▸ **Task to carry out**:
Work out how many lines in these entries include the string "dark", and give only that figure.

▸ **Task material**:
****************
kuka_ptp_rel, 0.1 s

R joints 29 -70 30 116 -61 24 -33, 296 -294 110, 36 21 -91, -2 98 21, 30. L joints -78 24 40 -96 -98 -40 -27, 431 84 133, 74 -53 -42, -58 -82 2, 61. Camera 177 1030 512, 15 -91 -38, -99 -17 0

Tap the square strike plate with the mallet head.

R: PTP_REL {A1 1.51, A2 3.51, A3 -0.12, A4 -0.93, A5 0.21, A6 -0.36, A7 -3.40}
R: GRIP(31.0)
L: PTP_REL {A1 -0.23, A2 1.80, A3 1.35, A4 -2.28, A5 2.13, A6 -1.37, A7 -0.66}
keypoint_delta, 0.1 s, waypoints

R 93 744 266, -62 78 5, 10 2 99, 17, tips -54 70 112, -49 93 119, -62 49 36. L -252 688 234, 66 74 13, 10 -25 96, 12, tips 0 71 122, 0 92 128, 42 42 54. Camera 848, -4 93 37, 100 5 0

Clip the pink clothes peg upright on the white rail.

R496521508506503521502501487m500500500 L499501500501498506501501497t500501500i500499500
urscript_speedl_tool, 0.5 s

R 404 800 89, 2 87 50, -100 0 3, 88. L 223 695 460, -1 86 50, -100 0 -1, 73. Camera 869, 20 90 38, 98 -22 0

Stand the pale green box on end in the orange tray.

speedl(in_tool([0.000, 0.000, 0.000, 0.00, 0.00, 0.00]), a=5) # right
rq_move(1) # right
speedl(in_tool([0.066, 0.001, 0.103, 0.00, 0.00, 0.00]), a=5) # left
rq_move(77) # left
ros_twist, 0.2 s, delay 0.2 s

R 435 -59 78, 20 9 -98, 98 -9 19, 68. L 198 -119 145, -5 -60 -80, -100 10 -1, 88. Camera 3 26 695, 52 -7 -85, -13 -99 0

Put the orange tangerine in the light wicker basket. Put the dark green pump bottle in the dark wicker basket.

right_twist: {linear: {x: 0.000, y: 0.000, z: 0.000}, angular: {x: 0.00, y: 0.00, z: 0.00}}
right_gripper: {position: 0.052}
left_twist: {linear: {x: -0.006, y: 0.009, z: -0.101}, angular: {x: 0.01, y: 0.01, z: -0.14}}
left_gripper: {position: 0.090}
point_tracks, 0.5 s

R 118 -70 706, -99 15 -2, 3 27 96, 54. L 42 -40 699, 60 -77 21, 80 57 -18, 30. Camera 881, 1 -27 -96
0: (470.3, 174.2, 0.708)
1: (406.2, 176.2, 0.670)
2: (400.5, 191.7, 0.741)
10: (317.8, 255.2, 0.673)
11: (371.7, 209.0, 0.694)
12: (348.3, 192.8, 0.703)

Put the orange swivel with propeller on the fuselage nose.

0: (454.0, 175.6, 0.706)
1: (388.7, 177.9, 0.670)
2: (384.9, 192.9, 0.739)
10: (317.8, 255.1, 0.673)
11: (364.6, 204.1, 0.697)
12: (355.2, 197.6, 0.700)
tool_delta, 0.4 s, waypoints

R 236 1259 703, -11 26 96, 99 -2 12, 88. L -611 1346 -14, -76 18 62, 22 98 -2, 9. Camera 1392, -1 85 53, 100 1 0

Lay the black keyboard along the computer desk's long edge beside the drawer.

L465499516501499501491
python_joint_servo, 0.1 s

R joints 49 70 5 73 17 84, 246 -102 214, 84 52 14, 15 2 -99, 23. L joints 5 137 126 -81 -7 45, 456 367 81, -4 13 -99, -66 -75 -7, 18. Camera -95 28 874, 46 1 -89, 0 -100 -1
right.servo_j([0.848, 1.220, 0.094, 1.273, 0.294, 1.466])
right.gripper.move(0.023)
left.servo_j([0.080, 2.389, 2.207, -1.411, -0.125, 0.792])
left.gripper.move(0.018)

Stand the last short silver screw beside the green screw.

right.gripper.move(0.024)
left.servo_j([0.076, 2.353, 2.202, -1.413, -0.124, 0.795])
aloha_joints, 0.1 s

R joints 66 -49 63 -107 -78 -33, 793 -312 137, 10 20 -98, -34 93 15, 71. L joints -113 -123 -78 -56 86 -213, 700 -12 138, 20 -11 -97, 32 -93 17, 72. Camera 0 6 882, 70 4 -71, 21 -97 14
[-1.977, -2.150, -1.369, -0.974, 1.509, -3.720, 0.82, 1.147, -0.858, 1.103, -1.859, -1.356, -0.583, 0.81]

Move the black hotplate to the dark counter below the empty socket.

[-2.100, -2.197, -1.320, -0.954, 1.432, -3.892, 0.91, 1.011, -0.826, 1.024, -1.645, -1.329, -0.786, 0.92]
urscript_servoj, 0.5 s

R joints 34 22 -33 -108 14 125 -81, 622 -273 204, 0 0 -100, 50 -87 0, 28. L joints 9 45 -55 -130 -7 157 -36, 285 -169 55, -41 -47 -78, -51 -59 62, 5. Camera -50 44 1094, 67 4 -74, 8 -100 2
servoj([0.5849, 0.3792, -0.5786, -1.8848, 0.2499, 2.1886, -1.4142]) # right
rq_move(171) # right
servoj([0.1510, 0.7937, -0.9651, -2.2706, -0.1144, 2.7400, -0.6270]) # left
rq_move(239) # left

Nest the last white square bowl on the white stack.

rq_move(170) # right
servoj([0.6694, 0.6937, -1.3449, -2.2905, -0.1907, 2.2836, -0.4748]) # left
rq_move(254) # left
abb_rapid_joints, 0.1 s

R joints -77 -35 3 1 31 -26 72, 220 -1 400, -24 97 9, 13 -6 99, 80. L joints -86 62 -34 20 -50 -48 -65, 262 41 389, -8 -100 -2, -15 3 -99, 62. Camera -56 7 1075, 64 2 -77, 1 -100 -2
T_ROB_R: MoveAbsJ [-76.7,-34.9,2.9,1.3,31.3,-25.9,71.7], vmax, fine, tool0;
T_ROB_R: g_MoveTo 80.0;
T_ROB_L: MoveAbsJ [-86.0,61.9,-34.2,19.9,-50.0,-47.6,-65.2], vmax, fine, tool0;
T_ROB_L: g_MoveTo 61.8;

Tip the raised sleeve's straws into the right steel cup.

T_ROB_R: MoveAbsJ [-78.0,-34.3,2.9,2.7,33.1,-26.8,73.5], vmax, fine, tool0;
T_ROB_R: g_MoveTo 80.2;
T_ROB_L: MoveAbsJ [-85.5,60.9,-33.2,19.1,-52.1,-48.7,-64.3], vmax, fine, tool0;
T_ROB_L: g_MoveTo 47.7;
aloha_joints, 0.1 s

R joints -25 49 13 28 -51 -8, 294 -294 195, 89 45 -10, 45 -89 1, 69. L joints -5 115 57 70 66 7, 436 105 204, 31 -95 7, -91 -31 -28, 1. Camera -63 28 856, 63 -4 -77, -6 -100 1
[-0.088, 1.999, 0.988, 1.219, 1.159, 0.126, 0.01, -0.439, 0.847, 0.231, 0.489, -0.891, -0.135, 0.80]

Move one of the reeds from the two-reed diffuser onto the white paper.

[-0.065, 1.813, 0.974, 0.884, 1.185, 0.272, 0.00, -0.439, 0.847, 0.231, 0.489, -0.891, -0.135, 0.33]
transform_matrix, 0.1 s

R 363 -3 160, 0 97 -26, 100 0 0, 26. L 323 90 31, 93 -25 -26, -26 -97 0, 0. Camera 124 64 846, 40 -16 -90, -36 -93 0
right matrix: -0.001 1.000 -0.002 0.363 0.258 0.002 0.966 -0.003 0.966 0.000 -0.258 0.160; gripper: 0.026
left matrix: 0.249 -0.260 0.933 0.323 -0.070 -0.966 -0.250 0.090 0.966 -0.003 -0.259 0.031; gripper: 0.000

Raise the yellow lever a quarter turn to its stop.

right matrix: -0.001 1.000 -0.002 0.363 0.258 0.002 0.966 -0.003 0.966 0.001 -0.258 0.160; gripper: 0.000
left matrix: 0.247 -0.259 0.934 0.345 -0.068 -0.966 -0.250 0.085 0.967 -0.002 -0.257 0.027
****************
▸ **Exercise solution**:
2